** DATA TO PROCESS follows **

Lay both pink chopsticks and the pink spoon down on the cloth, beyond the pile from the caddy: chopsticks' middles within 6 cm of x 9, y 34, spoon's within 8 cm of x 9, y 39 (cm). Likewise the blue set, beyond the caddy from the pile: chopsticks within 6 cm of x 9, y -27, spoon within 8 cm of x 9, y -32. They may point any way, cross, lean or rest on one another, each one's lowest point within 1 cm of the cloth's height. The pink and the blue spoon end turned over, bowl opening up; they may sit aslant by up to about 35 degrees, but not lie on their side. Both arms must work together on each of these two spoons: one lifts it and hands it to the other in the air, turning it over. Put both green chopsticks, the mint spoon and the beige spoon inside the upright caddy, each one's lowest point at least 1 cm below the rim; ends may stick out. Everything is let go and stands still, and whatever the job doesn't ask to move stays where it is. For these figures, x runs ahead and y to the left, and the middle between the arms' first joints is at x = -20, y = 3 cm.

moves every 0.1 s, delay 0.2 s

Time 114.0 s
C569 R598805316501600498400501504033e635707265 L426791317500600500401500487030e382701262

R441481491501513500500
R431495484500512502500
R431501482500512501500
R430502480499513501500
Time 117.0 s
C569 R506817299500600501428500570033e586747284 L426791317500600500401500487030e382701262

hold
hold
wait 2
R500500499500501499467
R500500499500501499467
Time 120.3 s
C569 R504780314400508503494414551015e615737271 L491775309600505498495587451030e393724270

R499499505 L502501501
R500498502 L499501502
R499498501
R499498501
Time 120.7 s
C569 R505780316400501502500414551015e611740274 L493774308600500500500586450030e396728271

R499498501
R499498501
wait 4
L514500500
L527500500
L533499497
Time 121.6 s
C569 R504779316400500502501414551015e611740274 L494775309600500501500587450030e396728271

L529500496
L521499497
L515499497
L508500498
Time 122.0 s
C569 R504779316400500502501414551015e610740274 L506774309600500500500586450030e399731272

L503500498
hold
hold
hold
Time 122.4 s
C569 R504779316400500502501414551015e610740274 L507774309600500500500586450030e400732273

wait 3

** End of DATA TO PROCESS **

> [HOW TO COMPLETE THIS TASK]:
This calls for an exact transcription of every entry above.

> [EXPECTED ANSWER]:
Lay both pink chopsticks and the pink spoon down on the cloth, beyond the pile from the caddy: chopsticks' middles within 6 cm of x 9, y 34, spoon's within 8 cm of x 9, y 39 (cm). Likewise the blue set, beyond the caddy from the pile: chopsticks within 6 cm of x 9, y -27, spoon within 8 cm of x 9, y -32. They may point any way, cross, lean or rest on one another, each one's lowest point within 1 cm of the cloth's height. The pink and the blue spoon end turned over, bowl opening up; they may sit aslant by up to about 35 degrees, but not lie on their side. Both arms must work together on each of these two spoons: one lifts it and hands it to the other in the air, turning it over. Put both green chopsticks, the mint spoon and the beige spoon inside the upright caddy, each one's lowest point at least 1 cm below the rim; ends may stick out. Everything is let go and stands still, and whatever the job doesn't ask to move stays where it is. For these figures, x runs ahead and y to the left, and the middle between the arms' first joints is at x = -20, y = 3 cm.

moves every 0.1 s, delay 0.2 s

Time 114.0 s
C569 R598805316501600498400501504033e635707265 L426791317500600500401500487030e382701262

R441481491501513500500
R431495484500512502500
R431501482500512501500
R430502480499513501500
Time 117.0 s
C569 R506817299500600501428500570033e586747284 L426791317500600500401500487030e382701262

hold
hold
wait 2
R500500499500501499467
R500500499500501499467
Time 120.3 s
C569 R504780314400508503494414551015e615737271 L491775309600505498495587451030e393724270

R499499505 L502501501
R500498502 L499501502
R499498501
R499498501
Time 120.7 s
C569 R505780316400501502500414551015e611740274 L493774308600500500500586450030e396728271

R499498501
R499498501
wait 4
L514500500
L527500500
L533499497
Time 121.6 s
C569 R504779316400500502501414551015e611740274 L494775309600500501500587450030e396728271

L529500496
L521499497
L515499497
L508500498
Time 122.0 s
C569 R504779316400500502501414551015e610740274 L506774309600500500500586450030e399731272

L503500498
hold
hold
hold
Time 122.4 s
C569 R504779316400500502501414551015e610740274 L507774309600500500500586450030e400732273

wait 3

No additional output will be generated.